Forgotten pictures from 70 years ago.          DSCN2187

                                                                                                                            This well known and popular photo illustrated weekly magazine ran from the mid 1930’s until the mid 1950’s.
Two weeks after the war began in September 1939 the magazine – Picture Post ran a 7 page article on the state of Britain's canals. The article briefly surveyed the past and present state of canal trade here and contrasted this with the conditions found on the continent. The emphasis was placed on  the ‘family nature’ of canal carrying and a Picture Post photographer was  sent to record the conditions in which the ‘bargees’ lived and worked.

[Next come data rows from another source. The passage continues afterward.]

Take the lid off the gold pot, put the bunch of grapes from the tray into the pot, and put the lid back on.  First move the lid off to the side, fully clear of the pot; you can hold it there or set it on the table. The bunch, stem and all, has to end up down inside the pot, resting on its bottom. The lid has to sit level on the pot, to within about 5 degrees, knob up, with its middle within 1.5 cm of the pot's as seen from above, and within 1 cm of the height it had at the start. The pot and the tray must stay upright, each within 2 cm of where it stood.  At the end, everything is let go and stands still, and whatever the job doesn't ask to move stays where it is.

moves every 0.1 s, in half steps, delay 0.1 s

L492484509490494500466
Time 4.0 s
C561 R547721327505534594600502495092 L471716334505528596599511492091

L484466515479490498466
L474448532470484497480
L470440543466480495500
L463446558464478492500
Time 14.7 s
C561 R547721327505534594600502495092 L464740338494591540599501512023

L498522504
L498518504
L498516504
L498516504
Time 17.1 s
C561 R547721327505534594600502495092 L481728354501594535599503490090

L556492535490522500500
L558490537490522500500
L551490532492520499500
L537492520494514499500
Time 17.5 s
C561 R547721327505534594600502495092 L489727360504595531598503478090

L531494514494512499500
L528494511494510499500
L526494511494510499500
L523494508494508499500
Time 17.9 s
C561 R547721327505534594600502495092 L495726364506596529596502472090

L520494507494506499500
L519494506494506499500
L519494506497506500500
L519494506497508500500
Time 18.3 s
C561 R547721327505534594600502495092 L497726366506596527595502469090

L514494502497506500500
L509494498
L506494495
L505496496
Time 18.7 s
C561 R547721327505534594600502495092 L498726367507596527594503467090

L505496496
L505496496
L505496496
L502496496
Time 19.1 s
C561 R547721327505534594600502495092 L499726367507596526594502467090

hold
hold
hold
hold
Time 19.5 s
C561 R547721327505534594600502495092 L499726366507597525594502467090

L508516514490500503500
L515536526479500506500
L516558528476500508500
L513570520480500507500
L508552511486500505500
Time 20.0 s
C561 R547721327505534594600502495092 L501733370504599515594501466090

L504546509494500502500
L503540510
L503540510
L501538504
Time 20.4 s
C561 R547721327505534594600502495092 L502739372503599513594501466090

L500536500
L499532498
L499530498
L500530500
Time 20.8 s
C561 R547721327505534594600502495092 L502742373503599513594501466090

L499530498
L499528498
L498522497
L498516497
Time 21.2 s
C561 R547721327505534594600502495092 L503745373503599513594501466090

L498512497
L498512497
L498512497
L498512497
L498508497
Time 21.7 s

The resulting article with its intimate shots of family life on the boats of the Grand Union Canal Carrying Co makes for interesting viewing today. The views of the boat children helping with boat & lock work are especially  valuable, since they are an aspect of boat life often overlooked & are precursors of the wonderful photography of Robert Longdon a little later (His work can be seen in Sonia Rolt’s book A Canal People).DSCN2191
The timing of the publication of this article was quite important and was probably prompted by the publication of the Committee of Imperial Defence’s report on the usefulness of British canals in wartime. DSCN2193
For those in 1939 however, this was not just a cosy article on the boatpeople's  life but was a reminder of the strategic role that canals and transport generally were to play in the coming struggle.
There is also one of the earliest mentions of what was to become the Ministry of Labours training scheme for new ‘bargees’ as the magazine kept calling them. DSCN2188
There are over 20 evocative photographs taken mostly on the boats of the GUCC’s fleet in and around London.